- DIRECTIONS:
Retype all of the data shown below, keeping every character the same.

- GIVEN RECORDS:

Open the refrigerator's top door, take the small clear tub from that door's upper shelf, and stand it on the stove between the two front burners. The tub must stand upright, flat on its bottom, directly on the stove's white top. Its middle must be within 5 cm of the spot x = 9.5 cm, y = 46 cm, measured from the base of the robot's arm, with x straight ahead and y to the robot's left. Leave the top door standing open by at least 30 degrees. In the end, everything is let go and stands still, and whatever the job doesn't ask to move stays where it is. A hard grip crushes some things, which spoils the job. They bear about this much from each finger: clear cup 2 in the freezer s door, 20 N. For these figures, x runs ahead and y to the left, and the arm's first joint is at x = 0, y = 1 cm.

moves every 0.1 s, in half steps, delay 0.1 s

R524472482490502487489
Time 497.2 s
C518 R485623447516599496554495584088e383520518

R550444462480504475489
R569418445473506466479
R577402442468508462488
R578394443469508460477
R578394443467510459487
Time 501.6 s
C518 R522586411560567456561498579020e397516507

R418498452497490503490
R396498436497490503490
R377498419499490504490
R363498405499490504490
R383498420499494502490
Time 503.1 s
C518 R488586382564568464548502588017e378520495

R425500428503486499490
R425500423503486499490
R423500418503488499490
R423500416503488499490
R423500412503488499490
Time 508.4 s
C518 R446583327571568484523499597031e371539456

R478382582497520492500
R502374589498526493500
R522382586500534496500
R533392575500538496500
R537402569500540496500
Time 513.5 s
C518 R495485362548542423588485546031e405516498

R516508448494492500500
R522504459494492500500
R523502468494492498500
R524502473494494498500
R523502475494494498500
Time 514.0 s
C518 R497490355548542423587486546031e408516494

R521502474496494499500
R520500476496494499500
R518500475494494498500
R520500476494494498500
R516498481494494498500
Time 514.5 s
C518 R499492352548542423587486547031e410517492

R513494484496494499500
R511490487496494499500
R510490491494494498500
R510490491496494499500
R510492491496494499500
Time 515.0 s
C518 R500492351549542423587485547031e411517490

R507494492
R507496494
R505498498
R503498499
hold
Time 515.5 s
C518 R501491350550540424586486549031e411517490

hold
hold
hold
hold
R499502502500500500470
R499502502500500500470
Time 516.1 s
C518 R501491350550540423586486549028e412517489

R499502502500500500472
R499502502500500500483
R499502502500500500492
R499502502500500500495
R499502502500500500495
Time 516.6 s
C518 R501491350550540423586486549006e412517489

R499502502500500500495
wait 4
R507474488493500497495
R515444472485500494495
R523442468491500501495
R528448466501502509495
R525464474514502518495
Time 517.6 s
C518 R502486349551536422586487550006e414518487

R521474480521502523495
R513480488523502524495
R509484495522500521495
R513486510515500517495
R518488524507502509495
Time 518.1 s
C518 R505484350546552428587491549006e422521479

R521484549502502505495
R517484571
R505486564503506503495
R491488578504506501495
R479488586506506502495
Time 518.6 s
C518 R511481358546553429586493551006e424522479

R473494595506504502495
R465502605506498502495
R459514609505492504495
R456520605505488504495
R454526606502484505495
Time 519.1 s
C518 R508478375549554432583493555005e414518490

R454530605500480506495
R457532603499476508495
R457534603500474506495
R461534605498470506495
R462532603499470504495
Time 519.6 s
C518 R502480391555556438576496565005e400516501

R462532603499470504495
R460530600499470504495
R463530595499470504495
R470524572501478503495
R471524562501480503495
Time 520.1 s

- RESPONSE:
Open the refrigerator's top door, take the small clear tub from that door's upper shelf, and stand it on the stove between the two front burners. The tub must stand upright, flat on its bottom, directly on the stove's white top. Its middle must be within 5 cm of the spot x = 9.5 cm, y = 46 cm, measured from the base of the robot's arm, with x straight ahead and y to the robot's left. Leave the top door standing open by at least 30 degrees. In the end, everything is let go and stands still, and whatever the job doesn't ask to move stays where it is. A hard grip crushes some things, which spoils the job. They bear about this much from each finger: clear cup 2 in the freezer s door, 20 N. For these figures, x runs ahead and y to the left, and the arm's first joint is at x = 0, y = 1 cm.

moves every 0.1 s, in half steps, delay 0.1 s

R524472482490502487489
Time 497.2 s
C518 R485623447516599496554495584088e383520518

R550444462480504475489
R569418445473506466479
R577402442468508462488
R578394443469508460477
R578394443467510459487
Time 501.6 s
C518 R522586411560567456561498579020e397516507

R418498452497490503490
R396498436497490503490
R377498419499490504490
R363498405499490504490
R383498420499494502490
Time 503.1 s
C518 R488586382564568464548502588017e378520495

R425500428503486499490
R425500423503486499490
R423500418503488499490
R423500416503488499490
R423500412503488499490
Time 508.4 s
C518 R446583327571568484523499597031e371539456

R478382582497520492500
R502374589498526493500
R522382586500534496500
R533392575500538496500
R537402569500540496500
Time 513.5 s
C518 R495485362548542423588485546031e405516498

R516508448494492500500
R522504459494492500500
R523502468494492498500
R524502473494494498500
R523502475494494498500
Time 514.0 s
C518 R497490355548542423587486546031e408516494

R521502474496494499500
R520500476496494499500
R518500475494494498500
R520500476494494498500
R516498481494494498500
Time 514.5 s
C518 R499492352548542423587486547031e410517492

R513494484496494499500
R511490487496494499500
R510490491494494498500
R510490491496494499500
R510492491496494499500
Time 515.0 s
C518 R500492351549542423587485547031e411517490

R507494492
R507496494
R505498498
R503498499
hold
Time 515.5 s
C518 R501491350550540424586486549031e411517490

hold
hold
hold
hold
R499502502500500500470
R499502502500500500470
Time 516.1 s
C518 R501491350550540423586486549028e412517489

R499502502500500500472
R499502502500500500483
R499502502500500500492
R499502502500500500495
R499502502500500500495
Time 516.6 s
C518 R501491350550540423586486549006e412517489

R499502502500500500495
wait 4
R507474488493500497495
R515444472485500494495
R523442468491500501495
R528448466501502509495
R525464474514502518495
Time 517.6 s
C518 R502486349551536422586487550006e414518487

R521474480521502523495
R513480488523502524495
R509484495522500521495
R513486510515500517495
R518488524507502509495
Time 518.1 s
C518 R505484350546552428587491549006e422521479

R521484549502502505495
R517484571
R505486564503506503495
R491488578504506501495
R479488586506506502495
Time 518.6 s
C518 R511481358546553429586493551006e424522479

R473494595506504502495
R465502605506498502495
R459514609505492504495
R456520605505488504495
R454526606502484505495
Time 519.1 s
C518 R508478375549554432583493555005e414518490

R454530605500480506495
R457532603499476508495
R457534603500474506495
R461534605498470506495
R462532603499470504495
Time 519.6 s
C518 R502480391555556438576496565005e400516501

R462532603499470504495
R460530600499470504495
R463530595499470504495
R470524572501478503495
R471524562501480503495
Time 520.1 s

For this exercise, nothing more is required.